Modularity (Newman and Girvan 2004): the modularity metric is defined as the ratio of difference between the actual number of edges within the community and expected number of edges in a randomized graph with the same number of nodes and the same degree sequence. A better community quality is assessed through a higher modularity.

$$\begin{aligned} \left( \frac{|E^{in}_{c}|}{|E|}\right) - \left( \frac{( 2|E^{in}_{c} |+|E^{out}_{c} |)}{2 \times |E|}\right) ^2 \end{aligned}$$
(3)

Example 7

Given the bipartite graph depicted in Fig. 4, the modularity of \(\langle 23,4567\rangle\) is computed as follows: \(E^{in} = 6\), \(E^{out} = 2\) and \(|\hbox {E}| = 8 \hbox { Mod} = ((\frac{6}{8})-(\frac{(2*6+2)}{2*8})^2) = 0.75 - 0.766 = -0.016\).

Bond (Omiecinski 2003): the bond metric computes the ratio between the conjunctiveFootnote 1 and the disjunctiveFootnote 2 support. Thus, the bond measure of a community \(C = \langle A,B\rangle\) is defined as follows:

$$\begin{aligned} {\textit{Bond}}({\langle A,B\rangle }) = \frac{\displaystyle {\textit{Supp}}(\wedge {A})}{\displaystyle {\textit{Supp}}(\vee {A})} \end{aligned}$$
(4)

Example 8

Given the bipartite graph depicted in Fig. 4, the bond of \(\langle 23,4567\rangle\) is computed as follows :

  • Supp(\(\wedge {A}) = |\psi (2) \cap \psi (3)| = |\{4,5\}|=2\).
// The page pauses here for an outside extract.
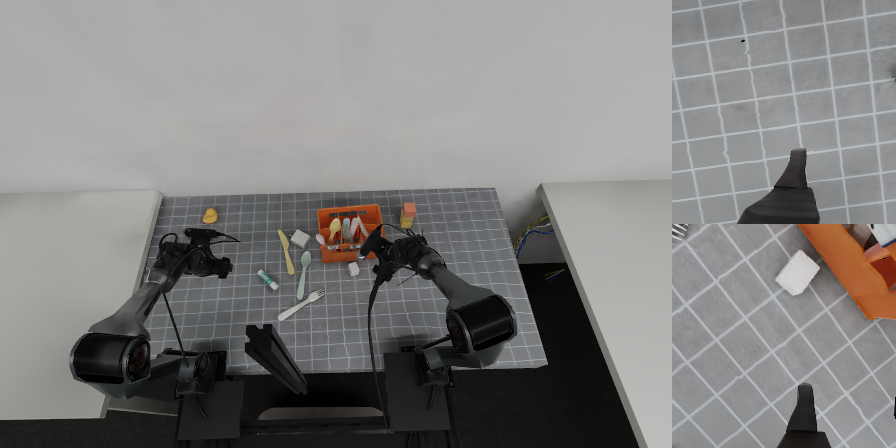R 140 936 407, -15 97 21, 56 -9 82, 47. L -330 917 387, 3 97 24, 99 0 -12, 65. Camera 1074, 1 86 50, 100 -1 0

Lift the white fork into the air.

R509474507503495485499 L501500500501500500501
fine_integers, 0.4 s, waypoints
  • Supp(\(\vee {A}) = |\psi (2) \cup \psi (3)| = |\{4,5,6,7\}|=4\).

  • Bond( \(\langle 23,4567\rangle ) = \frac{2}{4} = 0.5\).

Overlapping: the overlapping metric is defined as the redundancy of each link in the extracted communities. A smaller value of overlapping induces a better quality of the community.

Example 9

Given the bipartite graph depicted in Fig. 4. Let us suppose that we just returened the community \(\langle 12,45\rangle\) and that we are interested in computing the overlapping for the community \(\langle 23,4567\rangle\). The edges that already exist in the returned communities are \(\{(2,4) ; (2,5)\}\). So, the overlapping of \(\langle 23,4567\rangle\) is equal to \(|\{(2,4) ; (2,5)\}| = 2\).
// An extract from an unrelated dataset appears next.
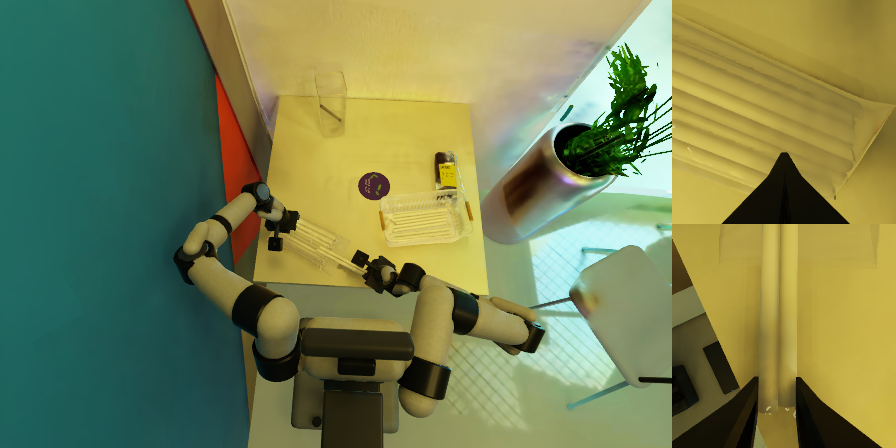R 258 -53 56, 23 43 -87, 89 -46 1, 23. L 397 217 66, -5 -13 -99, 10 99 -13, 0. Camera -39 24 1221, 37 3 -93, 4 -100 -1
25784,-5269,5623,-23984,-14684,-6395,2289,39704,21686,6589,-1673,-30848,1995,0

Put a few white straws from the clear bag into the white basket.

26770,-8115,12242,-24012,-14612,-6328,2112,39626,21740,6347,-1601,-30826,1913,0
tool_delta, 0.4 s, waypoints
After computing the different measures for each community per iteration, the algorithm applies a method to compute an aggregated score for the different communities. In order to do that, the algorithm relies in the TOPSIS (Technique for Order of Preference by Similarity to Ideal Solution) method which is a multi-criteria decision analysis method, developed by Hwang et al. (1993). In this method, two artificial alternatives are hypothesized:

  • Ideal alternative One which has the best attributes values.

  • Negative ideal alternative One which has the worst attributes values.

Let \(x_{ij}\) be the evaluation of the community i according to the measure j, and \(w_{j}\), the weight of measure j. The Topsis method operates in six steps described as follows:

  • Step 1: Standardize the decision-matrix

    $$\begin{aligned} r_{ij}=\frac{x_{ij}}{\sqrt{\sum _{i=1}^{m} x_{ij}^{2}}}, i=1\ldots m;j=1\ldots n \end{aligned}$$
  • Step 2: Construct the weighted standardize decision-matrix by multiplying attributes weight to each rating.

    $$\begin{aligned} v_{ij}=w_j r_{ij}, i=1\ldots m;j=1\ldots n \end{aligned}$$

    where \(w_j\) is the weight of criteria j.

  • Step 3: Determine the ideal solution \(A^{*}\) and the negative ideal solution \(A^{-}\).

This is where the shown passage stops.